With six barangays in Sagada already child labor-free, the DOLE-CAR has already
more than exceeded its target of declaring five barangays in the “low hanging fruits”
category as child labor-free in 2014. The DOLE-CAR‟s target for 2015 is also five
barangays in the “low hanging” category; six barangays in the “continuing” category;
and nine barangays in the “new frontier”. Congratulations to DOLE-CAR!

This year, I am excited to know that the DOLE-CAR has strengthened further its
partnership with the DOH, National Nutrition Council, DSWD, Philippine Dental
Association-Benguet Chapter, and the University of the Cordilleras through its Project
H.E.L.E.N. in deepening the Child Labor-Free Barangay Campaign in Sagada.

These institutions and organisations are here again today to help us.

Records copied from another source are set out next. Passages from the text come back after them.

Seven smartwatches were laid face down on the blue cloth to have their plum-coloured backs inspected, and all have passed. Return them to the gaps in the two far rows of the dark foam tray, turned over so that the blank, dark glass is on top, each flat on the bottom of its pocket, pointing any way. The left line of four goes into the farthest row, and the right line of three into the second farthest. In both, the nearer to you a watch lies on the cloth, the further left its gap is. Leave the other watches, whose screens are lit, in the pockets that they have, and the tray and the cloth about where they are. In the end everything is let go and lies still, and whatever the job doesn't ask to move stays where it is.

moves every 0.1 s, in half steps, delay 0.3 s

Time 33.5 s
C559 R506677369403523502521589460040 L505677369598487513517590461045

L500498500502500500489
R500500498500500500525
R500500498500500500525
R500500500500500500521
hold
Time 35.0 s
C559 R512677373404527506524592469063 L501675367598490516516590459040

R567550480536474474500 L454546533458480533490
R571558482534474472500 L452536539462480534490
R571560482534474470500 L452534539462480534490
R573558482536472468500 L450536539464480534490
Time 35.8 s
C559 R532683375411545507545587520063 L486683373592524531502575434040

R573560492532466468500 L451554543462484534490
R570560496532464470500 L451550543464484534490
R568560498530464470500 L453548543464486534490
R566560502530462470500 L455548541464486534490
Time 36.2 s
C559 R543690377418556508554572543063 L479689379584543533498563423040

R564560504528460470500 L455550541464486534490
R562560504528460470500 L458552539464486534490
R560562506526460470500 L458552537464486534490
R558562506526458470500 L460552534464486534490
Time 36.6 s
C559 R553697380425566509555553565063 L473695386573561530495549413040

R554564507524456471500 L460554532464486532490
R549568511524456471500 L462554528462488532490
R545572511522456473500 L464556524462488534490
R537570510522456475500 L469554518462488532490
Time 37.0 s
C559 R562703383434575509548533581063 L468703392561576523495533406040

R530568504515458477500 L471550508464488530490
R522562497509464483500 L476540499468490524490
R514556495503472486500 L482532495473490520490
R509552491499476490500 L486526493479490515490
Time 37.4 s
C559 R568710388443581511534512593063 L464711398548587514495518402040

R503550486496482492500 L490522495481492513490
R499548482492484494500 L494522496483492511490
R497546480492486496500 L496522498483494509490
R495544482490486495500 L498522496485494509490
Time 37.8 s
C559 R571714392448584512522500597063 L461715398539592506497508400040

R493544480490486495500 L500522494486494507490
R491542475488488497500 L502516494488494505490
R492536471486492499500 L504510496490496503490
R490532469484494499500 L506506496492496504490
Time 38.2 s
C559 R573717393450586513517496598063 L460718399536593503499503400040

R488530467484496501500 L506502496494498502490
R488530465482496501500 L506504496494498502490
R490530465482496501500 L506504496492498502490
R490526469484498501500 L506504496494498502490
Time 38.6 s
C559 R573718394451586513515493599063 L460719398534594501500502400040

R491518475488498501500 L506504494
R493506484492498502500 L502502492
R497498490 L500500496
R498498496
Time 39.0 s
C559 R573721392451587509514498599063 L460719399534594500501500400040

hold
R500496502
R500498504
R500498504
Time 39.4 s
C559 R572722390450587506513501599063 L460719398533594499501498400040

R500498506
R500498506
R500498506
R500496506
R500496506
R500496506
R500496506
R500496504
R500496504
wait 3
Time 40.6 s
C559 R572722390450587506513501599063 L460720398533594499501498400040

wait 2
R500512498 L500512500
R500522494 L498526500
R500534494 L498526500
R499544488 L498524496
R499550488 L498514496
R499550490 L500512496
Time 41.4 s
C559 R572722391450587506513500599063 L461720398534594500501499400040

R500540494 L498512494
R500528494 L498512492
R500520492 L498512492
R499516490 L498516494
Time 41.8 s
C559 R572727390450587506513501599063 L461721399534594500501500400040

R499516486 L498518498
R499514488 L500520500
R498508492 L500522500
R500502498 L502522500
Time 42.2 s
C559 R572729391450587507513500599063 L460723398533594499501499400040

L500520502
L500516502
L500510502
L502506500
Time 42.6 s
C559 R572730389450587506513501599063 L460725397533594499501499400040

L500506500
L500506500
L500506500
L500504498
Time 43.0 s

They brought with
them medicines, multi-vitamins, dental hygiene kits; family food packs consisting of rice,
canned goods, noodles, coffee, and chocolates; and books and journals. These are for
the children so they will not feel heavily burdened by the chores of school work—not
child work.
To the parents, the DOLE-CAR is also delivering its livelihood enhancement package of
P994,645 for the meat processing project of the parents in Brgy. Agued, P248,785; T-
shirt printing of the parents here in Brgy. Banga-an, P298,470; soya milk production of
the parents in Brgy. Fidelisan, P198,725; and peanut butter production of the parents in
Brgy. Fide, P248,725.

With these assistance, it is my sincere hope that the parents will continue to support the
Child Labor-Free Barangay Campaign as it moves purposely and firmly, not only in
Sagada, but also in many parts of the Philippines. I will certainly share your success
with others so that they will be inspired to also achieve what you have accomplished.

Once again, good morning to all of us. God bless.